The idea behind these platforms is simple yet ambitious. Machines gather enormous amounts of signal data, yet they still struggle to understand the faint, fast or hidden details that matter most when making decisions. Atomathic says its software closes that gap. By applying AI signal processing directly to raw physical signals, the company aims to help sensors pick up subtle patterns that traditional systems miss, enabling faster reactions and more confident autonomous system performance.

"To realize the promise of physical AI, machines must achieve greater autonomy, precision and real-time decision-making—and Atomathic is defining that future," said Dr. Behrooz Rezvani, Founder and CEO of Atomathic. "We make the invisible visible. Our technology fuses the rigor of mathematics with the power of AI to transform how sensors and machines interact with the world—unlocking capabilities once thought to be theoretical. What can be imagined mathematically can now be realized physically."

This technical shift is powered by Atomathic’s deeper mathematical framework. The core of its approach is a method called hyperdefinition technology, which uses the Atomic Norm and fast computational techniques to map sparse physical signals. In simple terms, it pulls clarity out of chaos. This enables ultra-high-resolution signal visualization in real time—something the company claims has never been achieved at this scale in real-time sensing.

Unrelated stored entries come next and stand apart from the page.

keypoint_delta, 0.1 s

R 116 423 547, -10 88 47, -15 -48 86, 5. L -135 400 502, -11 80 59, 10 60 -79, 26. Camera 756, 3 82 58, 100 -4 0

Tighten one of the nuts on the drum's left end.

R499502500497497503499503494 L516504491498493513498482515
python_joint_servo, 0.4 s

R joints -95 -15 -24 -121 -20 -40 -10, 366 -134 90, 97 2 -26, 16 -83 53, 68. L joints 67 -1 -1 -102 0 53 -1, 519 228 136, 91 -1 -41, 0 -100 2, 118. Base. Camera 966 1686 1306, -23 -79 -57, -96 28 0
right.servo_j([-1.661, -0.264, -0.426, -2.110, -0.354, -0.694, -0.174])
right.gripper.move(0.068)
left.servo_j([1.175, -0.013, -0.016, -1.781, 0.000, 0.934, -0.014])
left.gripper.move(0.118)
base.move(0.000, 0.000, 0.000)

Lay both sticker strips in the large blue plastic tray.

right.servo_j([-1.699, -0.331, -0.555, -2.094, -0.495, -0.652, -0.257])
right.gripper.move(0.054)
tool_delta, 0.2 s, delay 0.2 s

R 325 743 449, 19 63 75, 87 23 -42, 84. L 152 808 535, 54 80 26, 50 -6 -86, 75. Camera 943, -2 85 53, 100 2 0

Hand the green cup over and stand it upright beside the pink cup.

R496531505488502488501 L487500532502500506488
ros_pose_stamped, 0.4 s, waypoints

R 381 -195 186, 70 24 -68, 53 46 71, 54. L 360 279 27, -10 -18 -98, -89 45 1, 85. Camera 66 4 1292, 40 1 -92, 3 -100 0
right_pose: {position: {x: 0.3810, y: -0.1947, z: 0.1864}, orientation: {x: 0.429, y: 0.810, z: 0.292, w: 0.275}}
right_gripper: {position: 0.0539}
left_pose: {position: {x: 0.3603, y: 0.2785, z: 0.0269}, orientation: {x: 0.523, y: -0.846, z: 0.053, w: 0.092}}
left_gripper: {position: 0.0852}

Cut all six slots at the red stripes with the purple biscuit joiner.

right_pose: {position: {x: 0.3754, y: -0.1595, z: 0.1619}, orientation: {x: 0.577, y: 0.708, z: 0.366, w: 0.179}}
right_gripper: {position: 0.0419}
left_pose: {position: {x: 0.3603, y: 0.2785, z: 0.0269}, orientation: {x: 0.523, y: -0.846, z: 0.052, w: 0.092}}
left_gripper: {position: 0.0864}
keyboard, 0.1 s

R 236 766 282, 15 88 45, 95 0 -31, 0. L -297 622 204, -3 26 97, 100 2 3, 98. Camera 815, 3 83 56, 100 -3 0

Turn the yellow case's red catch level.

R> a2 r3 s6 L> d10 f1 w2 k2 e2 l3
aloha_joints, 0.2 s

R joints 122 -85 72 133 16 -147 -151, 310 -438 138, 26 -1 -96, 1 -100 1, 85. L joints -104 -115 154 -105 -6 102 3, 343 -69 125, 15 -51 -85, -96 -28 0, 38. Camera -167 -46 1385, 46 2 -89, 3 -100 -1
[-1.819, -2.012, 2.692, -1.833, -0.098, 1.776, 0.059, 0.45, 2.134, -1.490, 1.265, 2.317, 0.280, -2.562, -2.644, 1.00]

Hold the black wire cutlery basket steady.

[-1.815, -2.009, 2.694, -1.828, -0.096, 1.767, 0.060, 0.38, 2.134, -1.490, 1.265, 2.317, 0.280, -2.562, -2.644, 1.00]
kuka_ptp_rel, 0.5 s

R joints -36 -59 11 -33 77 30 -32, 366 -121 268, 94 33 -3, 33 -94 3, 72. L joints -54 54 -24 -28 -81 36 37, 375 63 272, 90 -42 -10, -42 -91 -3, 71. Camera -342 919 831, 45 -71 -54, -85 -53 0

AIDAR and AISIR are already being trialled and integrated across multiple sectors and they’re designed to work with a broad range of hardware. That hardware-agnostic design is poised to matter even more as industries shift toward richer, more detailed sensing. Analysts expect the automotive sensor market to surge in the coming years, with radar imaging, next-gen ADAS systems and high-precision machine perception playing increasingly central roles.

Atomathic’s technology comes from a tight-knit team with deep roots in mathematics, machine intelligence and AI research, drawing talent from institutions such as Caltech, UCLA, Stanford and the Technical University of Munich. After seven years of development, the company is ready to show its progress publicly, starting with demonstrations at CES 2026 in Las Vegas.

Suppose the future of autonomy depends on machines perceiving the world with far greater fidelity. In that case, Atomathic is betting that the next leap forward won’t come from more hardware, but from rethinking the math behind the signal—and redefining what physical AI can do.